A basic bottle trap works fine. Cut a plastic bottle in half, invert the top to form a funnel, and place a small piece of raw meat or fish inside. Hang these traps around your apiary starting in early summer. Replace the bait every few days before it dries out or becomes too decomposed to attract. Position traps at least 10 to 15 feet from your hives so you’re intercepting wasps on approach rather than drawing them closer.

Skip the Fake Nests

Decoy wasp nests are widely sold as deterrents, marketed on the idea that wasps are territorial and won’t build near an existing colony. The evidence suggests this doesn’t work. No peer-reviewed studies support the concept, and mounting anecdotal evidence shows wasps routinely nest in close proximity to other colonies. They’ll even build directly on top of old nests from previous years. Save your money for traps and screens instead.

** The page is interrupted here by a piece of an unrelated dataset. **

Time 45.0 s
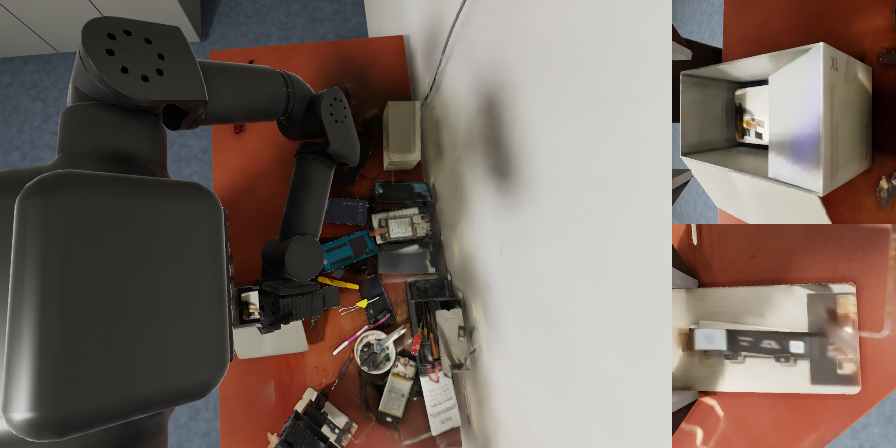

Track Down and Remove Nearby Nests

If you’re seeing heavy wasp traffic at your hives, there’s likely a nest within a few hundred yards. Finding it can dramatically reduce the pressure on your bees. Yellowjackets, the most common hive raiders in North America, often nest underground. The best time to spot their entrance is early morning or late evening when the sun is low. Watch for a stream of insects flying toward a single point on the ground, and listen for buzzing as you walk the area around your apiary.

Not all yellowjackets nest in the ground. German and southern yellowjackets frequently set up in wall cavities, tree hollows, or outbuildings. If you can’t find a ground nest, look for activity around structures within a few hundred feet of your hives. Once located, nests can be treated at night when the entire colony is inside and wasps are least active. For underground nests, a dusting of the entrance hole is typically most effective. For nests in structures, you may want professional removal.

Strengthen Your Colonies Before Wasp Season

Strong colonies are their own best defense. A hive with a large population of workers can station enough guards at the entrance to repel individual wasps and even small raiding parties. Weak colonies, on the other hand, can enter a death spiral: wasps kill foragers, which reduces the population, which means fewer guards, which lets more wasps in.

In the weeks leading up to peak wasp season, consider combining weak colonies so you have fewer but stronger hives. Make sure every colony is queenright and has healthy brood production heading into July. If you have a colony that’s already under heavy attack and losing the fight, moving it temporarily to a location farther from the wasp nest can buy time while you address the source.

Keeping your apiary clean also helps. Don’t leave comb scraps, honey spills, or dead bees near hives. These attract scouts that then discover your colonies. Harvest honey promptly and clean up any wax or propolis debris after inspections.